Las miradas de medio mundo están puestas en un medicamento que, de momento, no existe. Sólo en España ya hay una persona contagiada y cinco personas aisladas a la espera de que se confirme si portan el ébola o no. Además, otro medio centenar de personas están bajo vigilancia. El asunto es grave, pero no sólo porque el virus ha llegado a nuestras fronteras, si no porque no tenemos vacunas para tratarlo.
De momento, la auxiliar de enfermería Teresa Romero está siendo tratada con plasma de un religiosa que superó la enfermedad. En el caso de los dos misioneros españoles fallecidos por ébola, sólo Miguel Pajares pudo recibir el ZMapp ya que, para Manuel García Viejo, el suero llegó tarde.
¿Qué tratamientos existen?
El suero extraído a pacientes convalecientes tras superar el virus y el compuesto ZMapp son dos de ellos. También hay otros tratamiento experimentales como el suero TKM. El compuesto ZMapp fue suministrado al médico estadounidense Kent Brantly y a la misionera Nancy Writebol. En el caso del TKM Ébola, recibió el respaldo de la Agencia Estadounidense del Medicamento (FDA) en agosto. Mientras que GlaxoSmithKline (GSK) y Newlink Genetics también están desarrollando una vacuna.
El tiempo corre. ¿Por qué se tarda tanto en desarrollar estos compuestos? El proceso para desarrollar y comercializar una vacuna puede extenderse 24 meses, según Farmaindustria.
6 fases y 24 meses
Este proceso cuenta con seis fases, desde la recepción de la materia prima hasta la liberación del lote. Estos seis pasos pueden realizarse en diferentes sitios ubicados a lo largo del planeta. Pero antes de comenzar a elaborar el compuesto, las farmacéuticas necesitan una gran inversión en I+D. Una vez hecha la investigación, llega la hora de pasar los exámenes por una autoridad regulatoria. En el caso de Estados Unidos, es la FDA la encargada de hacer los controles pertinentes, mientras que en España dependemos de la Agencia Europea de Medicamentos (EMEA) y de la Agencia Española de Medicamentos y Productos Sanitarios (AEMPS).
Una vez pasados estos trámites, empieza el "Día 0" y, por lo tanto, la primera etapa: recepción de la materia prima. Durante esta fase, que desarrolla el fabricante, se controla que todas la materias primas entrantes cumplan con las especificaciones de calidad.
A continuación, empieza la segunda etapa: producción del antígeno a granel. Durante este tiempo, también a cargo del fabricante, se fabrica el principio activo de la vacuna. Es el paso más crítico de la producción de vacunas eficaces, seguras y de alta calidad, tal y como apuntan desde Farmaindustria.
La tercera etapa es la formulación, donde el principio activo se mezcla con otros componentes para mejorar la respuesta inmunológica y asegurar la estabilidad del producto. En este proceso, las pruebas ser realizan tanto por parte del fabricante como por parte del país exportador.
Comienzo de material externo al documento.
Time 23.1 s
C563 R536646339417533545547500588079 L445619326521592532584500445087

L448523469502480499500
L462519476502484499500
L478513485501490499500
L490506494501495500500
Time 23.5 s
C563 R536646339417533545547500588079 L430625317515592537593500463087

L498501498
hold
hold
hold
Durante la cuarta fase, el llenado, la vacuna se coloca en su envase final, que puede ser un vial o una jeringa prellenada por el fabricante. En la quinta y penúltima etapa, el envasado, la vacuna en su envase final se rotula de acuerdo con los requisitos regulatorios y se coloca en su embalaje, lista para ser enviada al cliente.
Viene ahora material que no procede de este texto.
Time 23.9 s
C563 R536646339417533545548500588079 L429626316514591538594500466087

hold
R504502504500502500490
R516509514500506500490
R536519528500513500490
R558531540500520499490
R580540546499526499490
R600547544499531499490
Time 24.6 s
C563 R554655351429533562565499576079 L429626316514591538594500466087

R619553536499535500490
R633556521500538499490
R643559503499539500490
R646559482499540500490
Por último, llega la liberación del lote. En esta etapa intervienen los controles del fabricante, del país exportador y del país importador. El sector de Aseguramiento, según indica Farmaindustria, confirma que el producto fue fabricado y probado de acuerdo con los procedimiento correctos. La autoridad regulatoria nacional otorga la autorización final para liberar el producto para su distribución.
Una vez superadas todas estas etapas, ya se puede proceder a su embarque y distribución. En total, se necesitan dos años para llevar a cabo el proceso. ¿Tenemos tanto tiempo?